El historiador Christian Goeschel, autor del libro Suicidio en el III Reich, habla de «un nacionalismo catastrofista» para tratar de explicar la ola suicidios y argumenta que el régimen tendía a la autodestrucción, al exterminio de la propia nación antes de que esta fuese conquistada por el enemigo. «Tras la extinción del Führer y el Reich temían caer en el vacío. Podía sentirse la nada. Las historias de terror sobre el Ejército Rojo habían creado una atmósfera de miedo a que, tras la victoria aliada, el pueblo alemán fuera liquidado. A lo sumo esperaban una vida bajo la opresión. Para quienes habían asumido durante doce años los valores del nacionalsocialismo, la vida había perdido sentido», explica a su vez el también historiador Florian Huber en su libro Niño, prométeme que te pegarás un tiro, título que revela el nivel de pánico entre la población alemana, sobre todo al este del río Elba, cuando el conflicto tocaba a su fin.

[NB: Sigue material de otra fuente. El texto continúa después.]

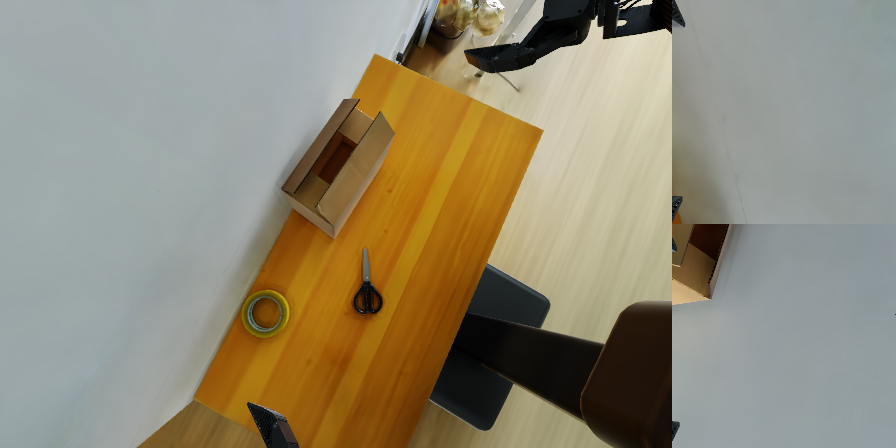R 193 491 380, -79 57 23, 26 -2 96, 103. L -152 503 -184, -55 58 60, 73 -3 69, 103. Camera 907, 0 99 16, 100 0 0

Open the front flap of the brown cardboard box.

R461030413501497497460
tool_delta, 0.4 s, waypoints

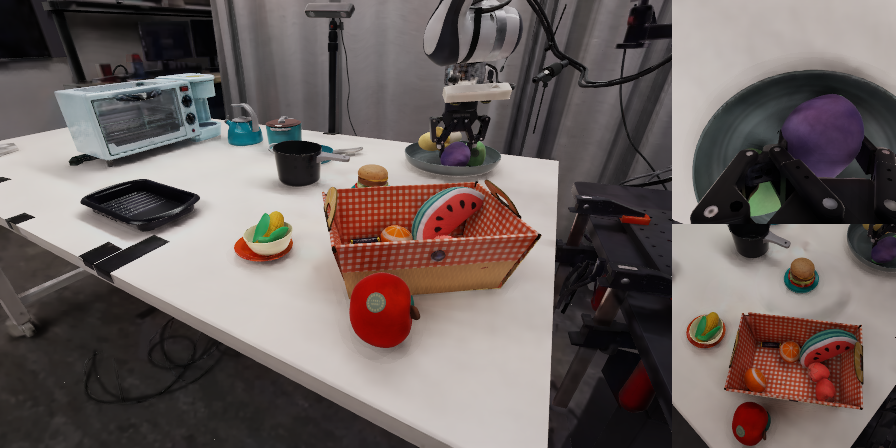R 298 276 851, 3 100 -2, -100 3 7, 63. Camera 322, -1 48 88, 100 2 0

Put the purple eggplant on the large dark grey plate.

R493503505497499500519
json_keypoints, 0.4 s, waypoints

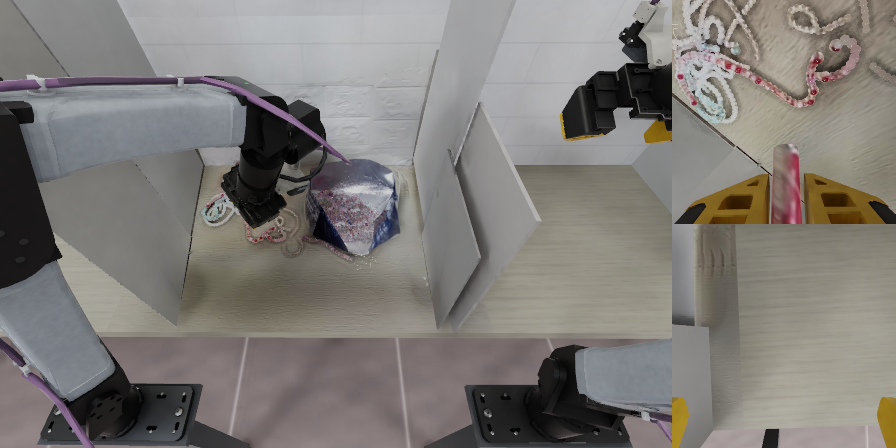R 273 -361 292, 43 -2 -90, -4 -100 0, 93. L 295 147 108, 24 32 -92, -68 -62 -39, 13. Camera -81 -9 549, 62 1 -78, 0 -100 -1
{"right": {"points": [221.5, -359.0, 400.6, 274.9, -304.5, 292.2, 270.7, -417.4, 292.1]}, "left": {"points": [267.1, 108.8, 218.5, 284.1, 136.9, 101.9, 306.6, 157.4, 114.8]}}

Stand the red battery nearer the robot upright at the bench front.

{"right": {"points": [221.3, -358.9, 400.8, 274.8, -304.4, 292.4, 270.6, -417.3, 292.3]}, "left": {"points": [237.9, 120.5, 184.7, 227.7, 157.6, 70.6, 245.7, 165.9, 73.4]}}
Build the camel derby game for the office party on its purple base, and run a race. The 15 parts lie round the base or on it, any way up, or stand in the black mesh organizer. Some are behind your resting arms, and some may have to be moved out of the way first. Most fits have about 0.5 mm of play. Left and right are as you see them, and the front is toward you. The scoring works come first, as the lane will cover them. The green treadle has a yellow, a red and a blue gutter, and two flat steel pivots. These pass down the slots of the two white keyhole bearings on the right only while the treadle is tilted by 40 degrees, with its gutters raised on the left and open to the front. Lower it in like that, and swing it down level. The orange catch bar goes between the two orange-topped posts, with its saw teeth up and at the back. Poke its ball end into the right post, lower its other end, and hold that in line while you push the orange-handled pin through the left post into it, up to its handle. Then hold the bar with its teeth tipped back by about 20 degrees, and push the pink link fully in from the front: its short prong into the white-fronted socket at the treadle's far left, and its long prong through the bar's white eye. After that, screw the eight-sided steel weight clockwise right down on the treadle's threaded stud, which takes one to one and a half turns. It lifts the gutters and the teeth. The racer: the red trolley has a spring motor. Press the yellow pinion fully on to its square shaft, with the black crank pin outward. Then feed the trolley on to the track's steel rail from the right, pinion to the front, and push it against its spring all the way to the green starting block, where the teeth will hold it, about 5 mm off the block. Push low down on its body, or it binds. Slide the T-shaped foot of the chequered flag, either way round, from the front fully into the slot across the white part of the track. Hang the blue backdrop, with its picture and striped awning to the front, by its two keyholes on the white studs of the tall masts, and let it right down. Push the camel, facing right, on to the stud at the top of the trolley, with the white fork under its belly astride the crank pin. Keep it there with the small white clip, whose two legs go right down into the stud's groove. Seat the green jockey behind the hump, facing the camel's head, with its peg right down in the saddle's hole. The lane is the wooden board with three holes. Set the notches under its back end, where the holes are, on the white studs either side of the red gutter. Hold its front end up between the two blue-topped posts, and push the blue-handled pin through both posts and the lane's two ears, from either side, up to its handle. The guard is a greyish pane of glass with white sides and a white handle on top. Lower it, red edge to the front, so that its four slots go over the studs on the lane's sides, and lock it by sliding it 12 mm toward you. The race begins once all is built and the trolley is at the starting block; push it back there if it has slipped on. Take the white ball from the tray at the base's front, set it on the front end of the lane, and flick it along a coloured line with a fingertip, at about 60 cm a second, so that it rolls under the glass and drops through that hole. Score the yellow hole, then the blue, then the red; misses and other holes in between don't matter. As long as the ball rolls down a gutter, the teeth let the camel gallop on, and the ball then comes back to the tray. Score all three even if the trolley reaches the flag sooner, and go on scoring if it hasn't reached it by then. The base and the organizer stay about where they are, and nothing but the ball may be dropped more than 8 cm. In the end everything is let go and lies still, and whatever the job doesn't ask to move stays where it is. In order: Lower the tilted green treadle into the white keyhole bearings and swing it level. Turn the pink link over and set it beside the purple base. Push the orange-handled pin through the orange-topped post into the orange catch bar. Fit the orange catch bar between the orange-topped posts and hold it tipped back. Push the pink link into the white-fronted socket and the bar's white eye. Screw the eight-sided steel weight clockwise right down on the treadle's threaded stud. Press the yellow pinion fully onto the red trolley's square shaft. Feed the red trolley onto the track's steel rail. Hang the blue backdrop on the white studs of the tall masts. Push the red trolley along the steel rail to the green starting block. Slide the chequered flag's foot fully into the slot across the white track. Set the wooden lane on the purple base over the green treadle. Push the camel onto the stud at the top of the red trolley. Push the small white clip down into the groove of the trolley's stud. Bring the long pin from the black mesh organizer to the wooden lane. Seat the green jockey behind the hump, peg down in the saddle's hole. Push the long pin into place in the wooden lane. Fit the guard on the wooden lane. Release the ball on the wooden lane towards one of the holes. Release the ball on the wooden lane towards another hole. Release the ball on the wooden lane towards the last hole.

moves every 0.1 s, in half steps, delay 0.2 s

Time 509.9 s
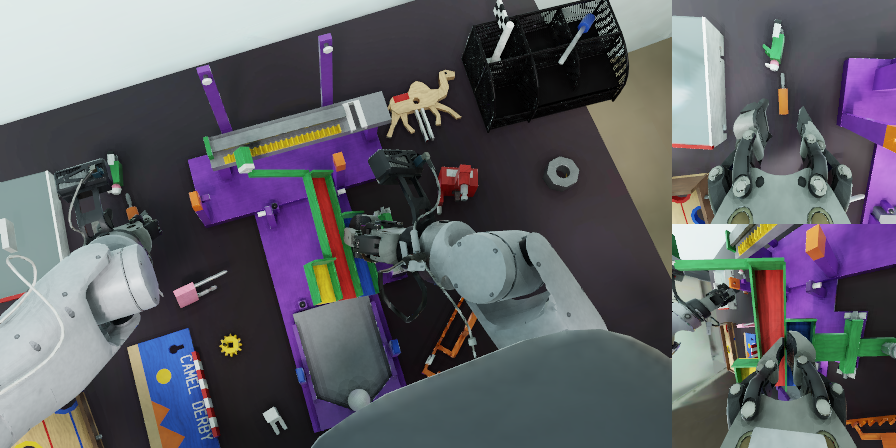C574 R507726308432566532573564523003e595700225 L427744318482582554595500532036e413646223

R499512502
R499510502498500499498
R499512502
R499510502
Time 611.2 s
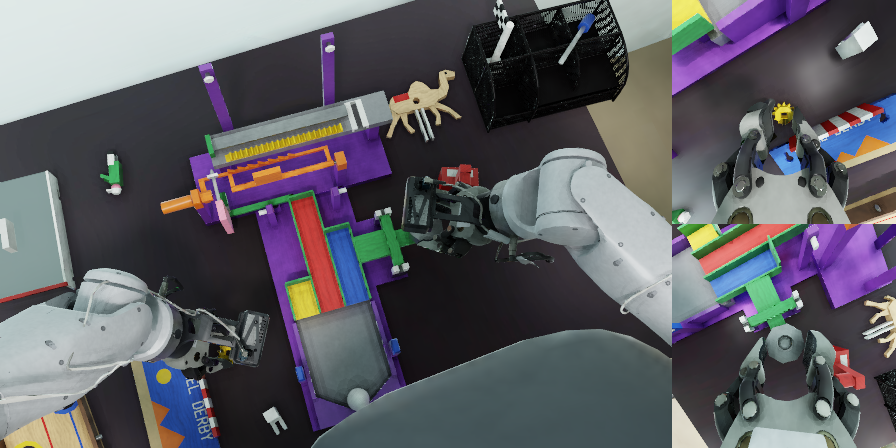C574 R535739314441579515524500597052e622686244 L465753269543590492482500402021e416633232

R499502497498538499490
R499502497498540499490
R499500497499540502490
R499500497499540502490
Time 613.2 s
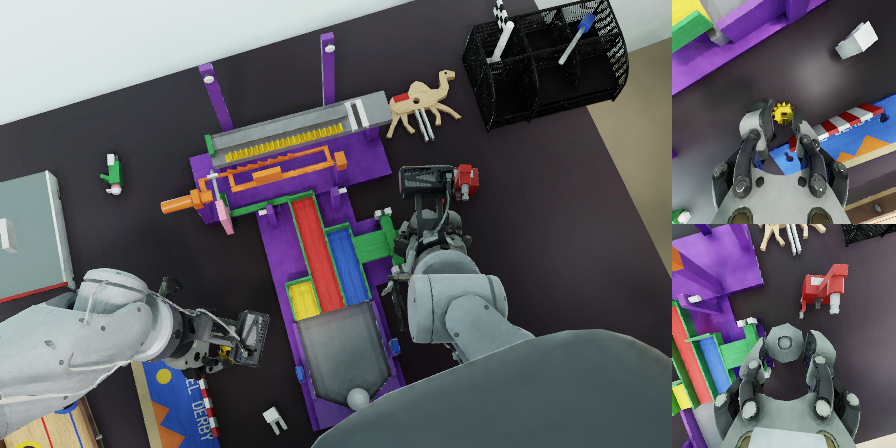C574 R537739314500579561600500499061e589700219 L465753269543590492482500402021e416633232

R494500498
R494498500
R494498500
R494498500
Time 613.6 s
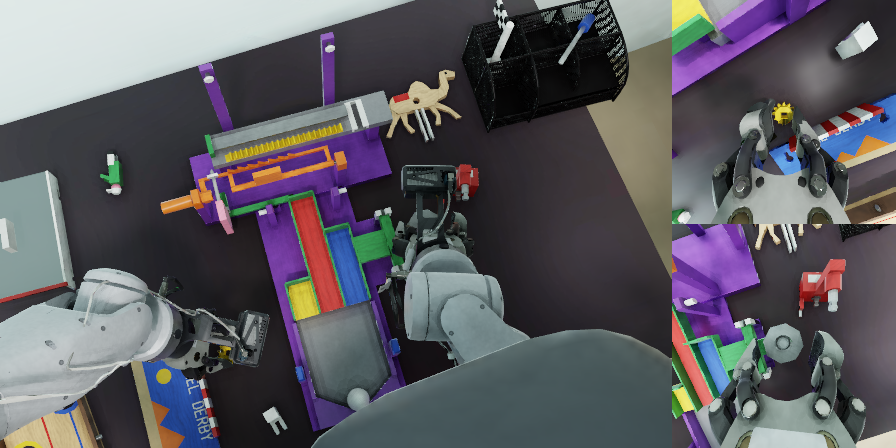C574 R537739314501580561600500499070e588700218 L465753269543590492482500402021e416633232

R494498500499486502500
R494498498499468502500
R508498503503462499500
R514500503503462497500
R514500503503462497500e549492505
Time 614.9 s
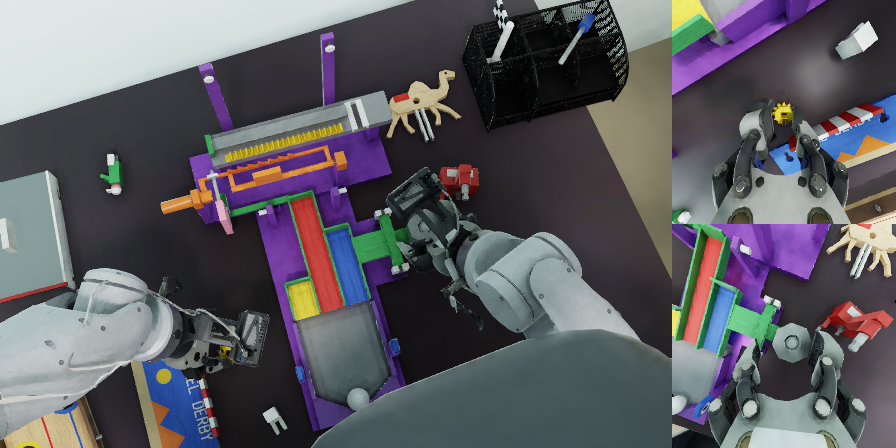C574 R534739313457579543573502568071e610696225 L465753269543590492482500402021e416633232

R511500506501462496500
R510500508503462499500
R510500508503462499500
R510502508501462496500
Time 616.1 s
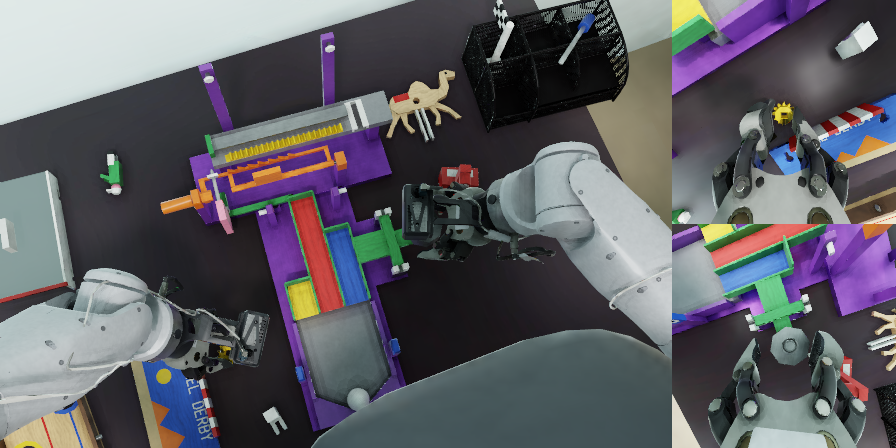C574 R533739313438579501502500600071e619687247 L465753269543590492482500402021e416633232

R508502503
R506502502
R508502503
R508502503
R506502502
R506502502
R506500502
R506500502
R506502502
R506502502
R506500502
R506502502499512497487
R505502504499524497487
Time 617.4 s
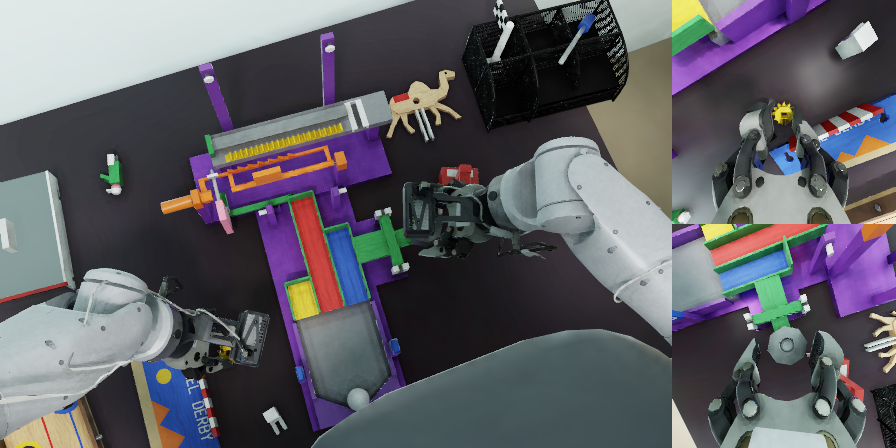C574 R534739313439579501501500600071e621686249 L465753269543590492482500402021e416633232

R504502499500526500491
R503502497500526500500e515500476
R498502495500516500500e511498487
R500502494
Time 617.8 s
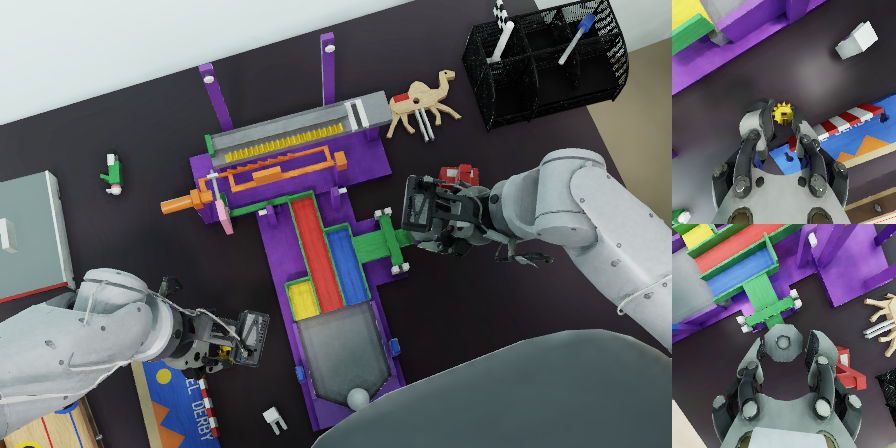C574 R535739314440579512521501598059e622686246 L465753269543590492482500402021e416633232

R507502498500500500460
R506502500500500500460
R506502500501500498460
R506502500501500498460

Ya a principios de marzo de 1945, el párroco de la Iglesia del Memorial de Berlín, Gerhard Jaccobi, lo advertía: «Me visitan una y otra vez miembros de mi parroquia que me confiesan guardar una ampolla de cianuro». Nadie sabe a ciencia cierta cuanta gente se quitó la vida en la ciudad, pero los historiadores consideran que la cifra oficial, 7.057 personas, está muy lejos de la realidad. Muchos suicidios fueron camuflados por familiares, médicos y religiosos para evitar problemas legales a los allegados de los muertos. El 12 de abril de 1945, antes de la toma de la capital por las tropas soviéticas, el último concierto de la Filarmónica de Berlín acabó con El ocaso de los dioses, de Richard Wagner. A la salida, adolescentes uniformados de las Juventudes Hitlerianas repartieron entre los asistentes cápsulas de cianuro que llevaban en grandes cestos.
La fosa común de Demmin
Pero el mayor suicidio colectivo de la historia, como lo define Florian Huber, se produjo entre el día de la muerte del dictador y el 3 de mayo en la pequeña localidad de Demmin, en la septentrional región alemana de Antepomerania. Tras la retirada de las tropas alemanas, la población, abarrotada de refugiados procedentes del este, quedó a merced del enemigo. El Ejército Rojo actuó sin piedad, saqueó la localidad, prendió fuego a sus edificios, violó a sus mujeres y disparó contra todo aquel que intentó oponer resistencia. «Hombres, mujeres y niños se suicidaron en masa», afirma Huber, quien explica que «eran gente de todos los estratos sociales, profesiones y edades, un espejo de la sociedad alemana en las pequeñas ciudades». En tres días, cientos de personas se colgaron de un árbol, se pegaron un tiro o se lanzaron con una piedra colgada del cuello al río. Abuelas y madres mataron a sus hijos y nietos, padres a sus esposas... Registrados en una lista elaborada por la hija del sepulturero, hay más de 700 ciudadanos. Uno de cada diecisiete habitantes optó por quitarse la vida.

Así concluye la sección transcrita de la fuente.